279: Perfect Squares
Given a natural number n, find the minimum number of perfect square numbers that sums up to n.
ex1: 12 = 4 + 4 + 4 ans: 3
ex2: 13 = 9 + 4 ans: 2
We call the result minSq[n].
Naive (BST):
For a number n, we need to divide the number into 2 parts, and recursively test whether if each part is a perfect square number. Since 1 is a perfect square number, essentially we need to test every possible combination of n. Take 6 for example:
6=0+6
6=1+5 -> 1=... => 1
-> 5=0+5
5=1+4 -> 1=...=> 1
-> 4=0+4=> 1
4=1+3-> ... => 5
4=2+2
5=2+3
6=2+4 -> 2=... => 2
-> 4=0+4 => 1
-> 4=1+3
-> 4=2+2
6=3+3
-> means next recurse, => means the result of that branch.

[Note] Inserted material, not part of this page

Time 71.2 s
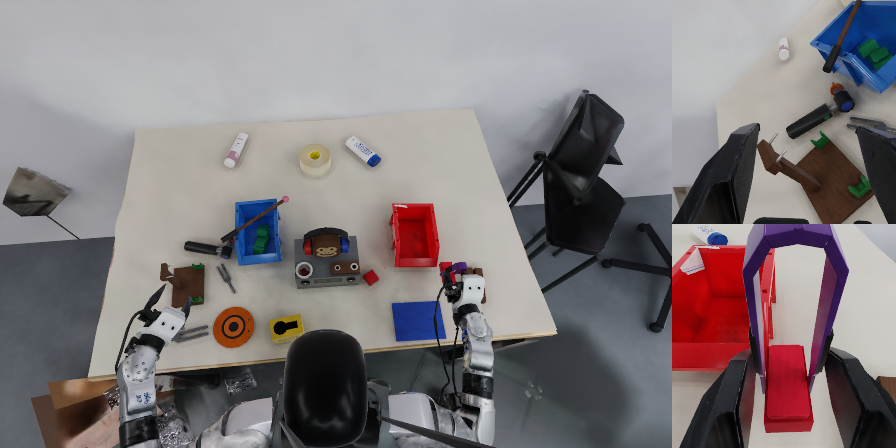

We see that some computation were done more than once. Such as finding minSq[4] was done twice when splitting 6=1+1+4 and 6=2+4.
Observation:
We thus record the previous result. From the observation above, if we record minSq[0] till minSq[n-1], when splitting n, we don’t need to recurse, instead we look up from the minSq table, since a split of n is always less than n.
//112ms 46.53%
//15.2MB 18.13%
int numSquares(int n) {
vector<int> nsq = {0, 1, 2, 3};
for (int i = 4; i <= n; i++) {
nsq.push_back(i);
int j = 1;
int k = j * j;
while (k <= i) {
nsq[i] = min(nsq[i], 1+nsq[i-k]); //Keep the minimum number.
j++;
k = j*j;
}
}
return nsq[n];
}
Langrange Four Sqaure Theorem
A natural number can be written as sum of 4 perfect square numbers.
Thus for given n, the answer can only be 1, 2, 3, 4. (0 as addend not counted)

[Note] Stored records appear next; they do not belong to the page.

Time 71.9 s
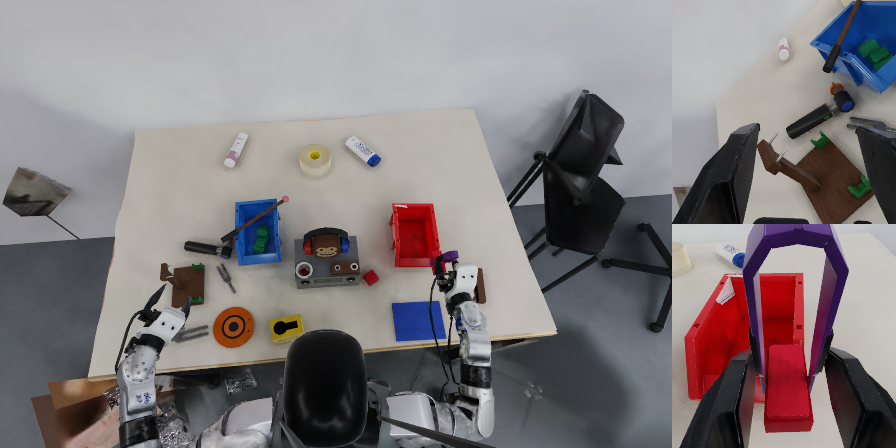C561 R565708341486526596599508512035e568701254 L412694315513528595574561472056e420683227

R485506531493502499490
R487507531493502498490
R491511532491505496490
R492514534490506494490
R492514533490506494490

Case 1: n is a perfect square number
Case 2: the lesser root is less than sqrt(n), find it first than test the other half.
Case 4:
Case 3: Default
//Lagrange
//4ms 99.53%
//8.2MB 93.56%
bool isSquared(int n) {
int k = floor(sqrt(n));
return k * k == n;
}
int numSquares(int n) {
//1
int k = floor(sqrt(n));
if (k*k == n) return 1;
//2
for (int i = 1; i <= k; i++) {
if (isSquared(n - i*i)) return 2;
}
//4
//https://en.wikipedia.org/wiki/Legendre%27s_three-square_theorem
while (n % 4 == 0)
n = n / 4;
if ((n - 7) % 8 == 0)
return 4;
return 3;
}